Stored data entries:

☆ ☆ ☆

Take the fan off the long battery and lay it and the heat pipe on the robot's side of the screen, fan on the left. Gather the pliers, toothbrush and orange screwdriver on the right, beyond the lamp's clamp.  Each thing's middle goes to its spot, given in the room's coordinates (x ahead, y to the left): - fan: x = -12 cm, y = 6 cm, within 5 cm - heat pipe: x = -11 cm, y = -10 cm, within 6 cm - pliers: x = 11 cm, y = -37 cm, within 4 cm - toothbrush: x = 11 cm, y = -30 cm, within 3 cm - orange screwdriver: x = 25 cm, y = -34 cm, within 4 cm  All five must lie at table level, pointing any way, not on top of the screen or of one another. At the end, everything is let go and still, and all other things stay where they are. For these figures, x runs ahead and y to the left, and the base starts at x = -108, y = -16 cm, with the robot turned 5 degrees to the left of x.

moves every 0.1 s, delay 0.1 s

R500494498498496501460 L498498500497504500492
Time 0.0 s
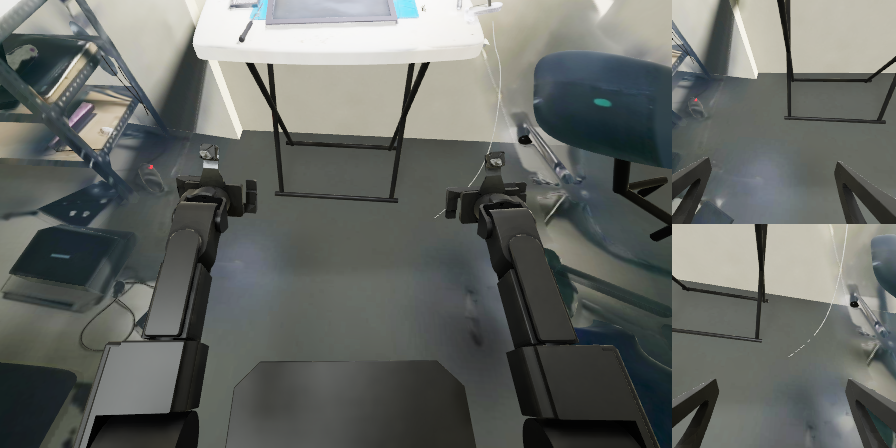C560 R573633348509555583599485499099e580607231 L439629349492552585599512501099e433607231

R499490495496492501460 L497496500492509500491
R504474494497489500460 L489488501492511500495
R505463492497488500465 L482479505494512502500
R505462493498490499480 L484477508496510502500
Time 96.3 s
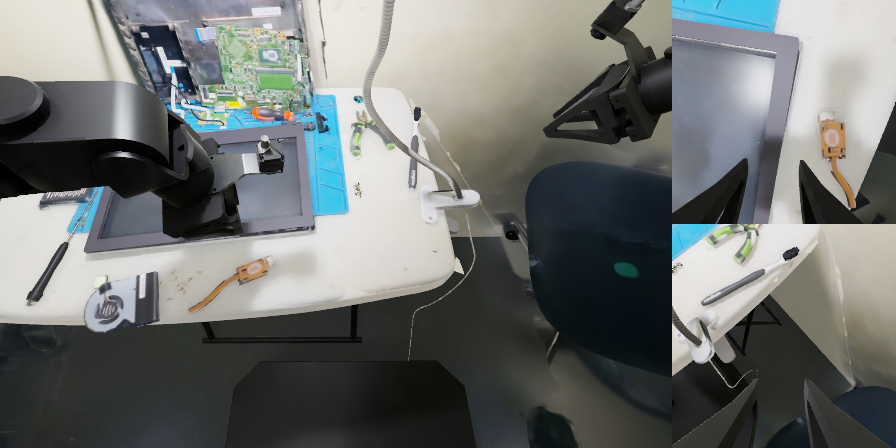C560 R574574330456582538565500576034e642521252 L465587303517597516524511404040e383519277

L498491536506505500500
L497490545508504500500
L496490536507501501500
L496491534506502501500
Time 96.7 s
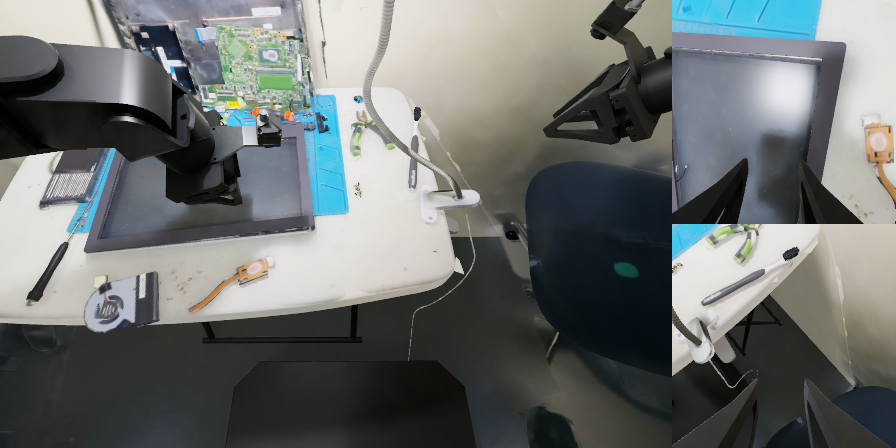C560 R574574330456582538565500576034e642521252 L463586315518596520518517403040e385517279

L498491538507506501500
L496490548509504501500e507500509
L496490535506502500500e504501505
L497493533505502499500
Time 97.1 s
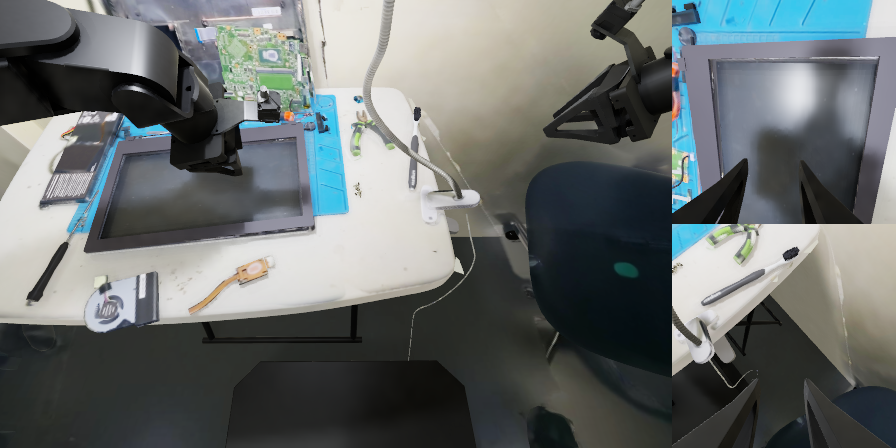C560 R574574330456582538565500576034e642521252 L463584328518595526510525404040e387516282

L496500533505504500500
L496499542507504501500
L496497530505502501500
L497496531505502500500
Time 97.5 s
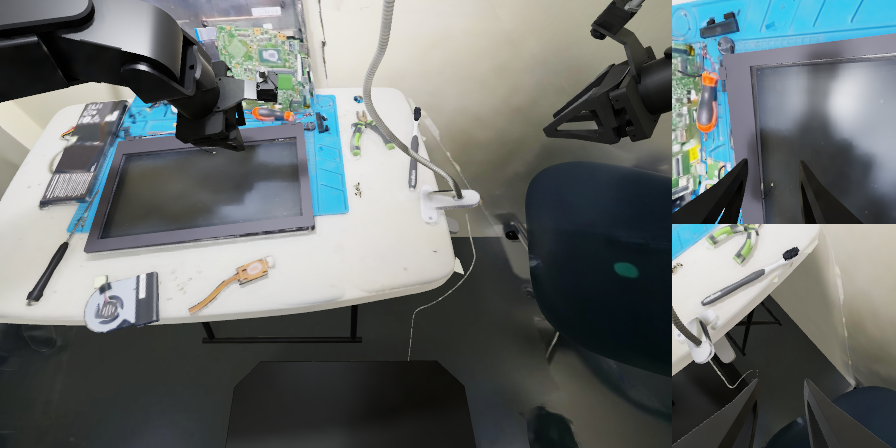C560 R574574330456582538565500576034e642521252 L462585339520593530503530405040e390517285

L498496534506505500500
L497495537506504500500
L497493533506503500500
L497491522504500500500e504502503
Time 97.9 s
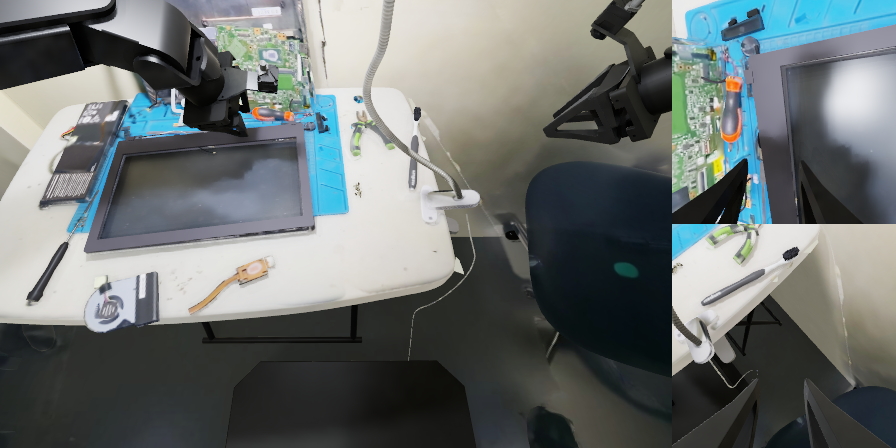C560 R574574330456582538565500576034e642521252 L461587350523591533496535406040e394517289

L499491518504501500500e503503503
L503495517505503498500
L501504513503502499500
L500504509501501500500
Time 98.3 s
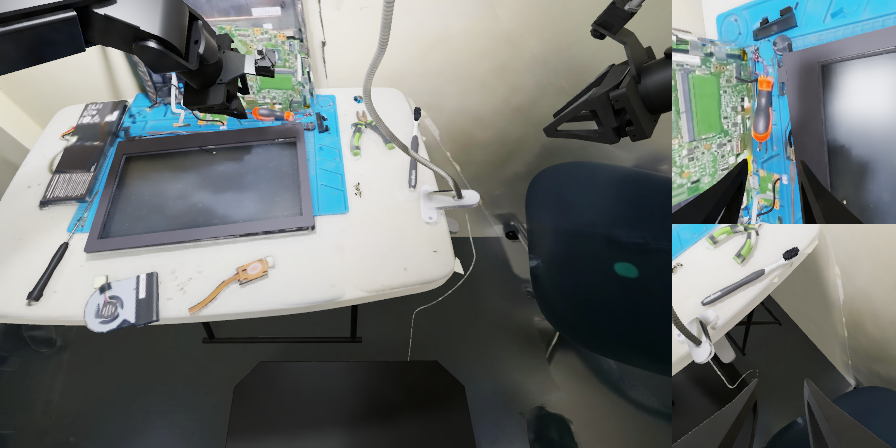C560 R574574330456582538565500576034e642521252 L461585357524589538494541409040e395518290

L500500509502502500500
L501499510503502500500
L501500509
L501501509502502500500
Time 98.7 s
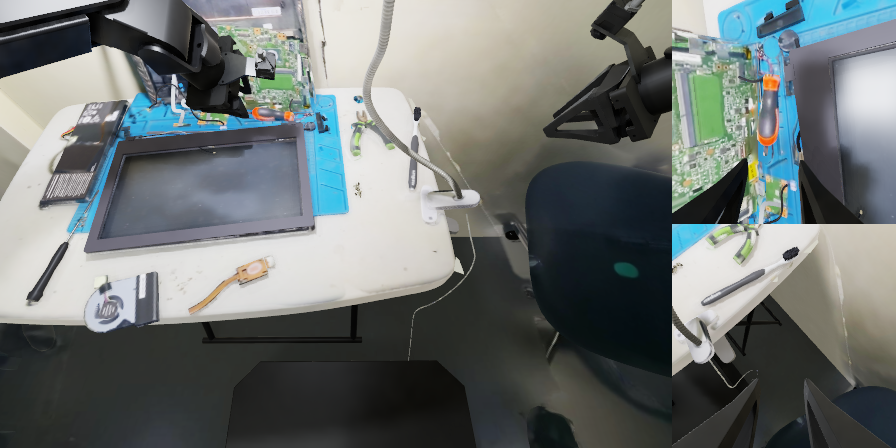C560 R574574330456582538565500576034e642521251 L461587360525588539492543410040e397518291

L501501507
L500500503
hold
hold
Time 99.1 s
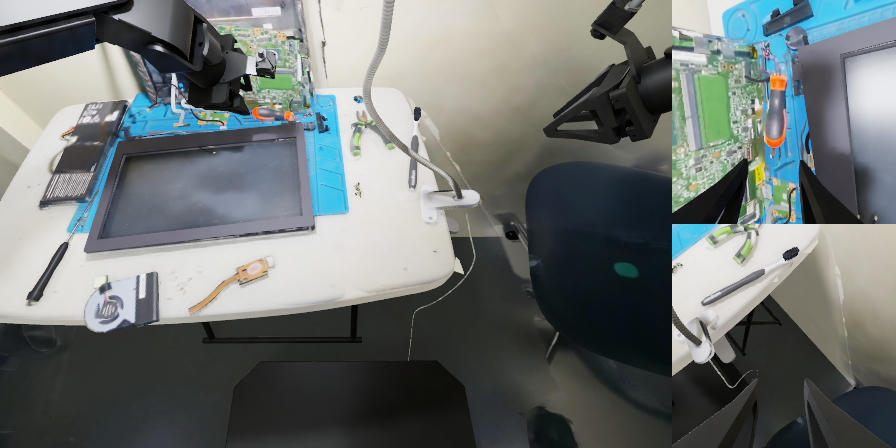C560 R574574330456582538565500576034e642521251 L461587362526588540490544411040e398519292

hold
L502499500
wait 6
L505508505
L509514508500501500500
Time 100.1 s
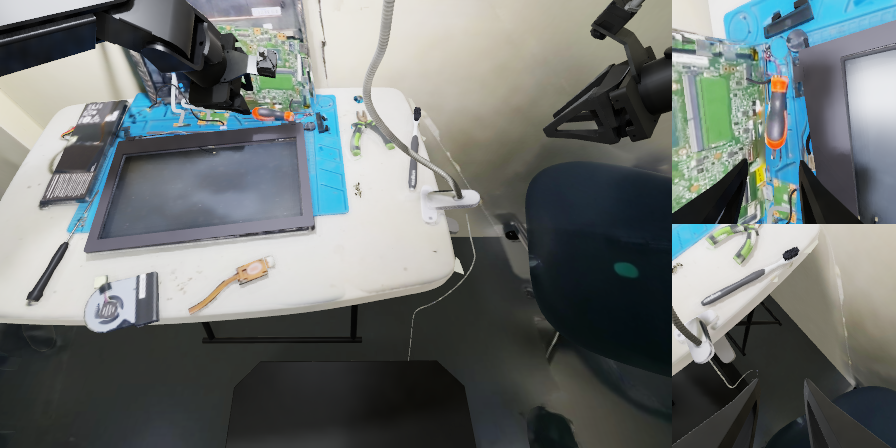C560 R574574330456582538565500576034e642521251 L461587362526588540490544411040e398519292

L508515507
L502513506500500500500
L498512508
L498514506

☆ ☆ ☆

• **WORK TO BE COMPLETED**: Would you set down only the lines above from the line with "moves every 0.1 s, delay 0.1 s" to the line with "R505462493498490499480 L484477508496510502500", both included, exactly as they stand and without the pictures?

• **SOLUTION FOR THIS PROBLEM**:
moves every 0.1 s, delay 0.1 s

R500494498498496501460 L498498500497504500492
Time 0.0 s
C560 R573633348509555583599485499099e580607231 L439629349492552585599512501099e433607231

R499490495496492501460 L497496500492509500491
R504474494497489500460 L489488501492511500495
R505463492497488500465 L482479505494512502500
R505462493498490499480 L484477508496510502500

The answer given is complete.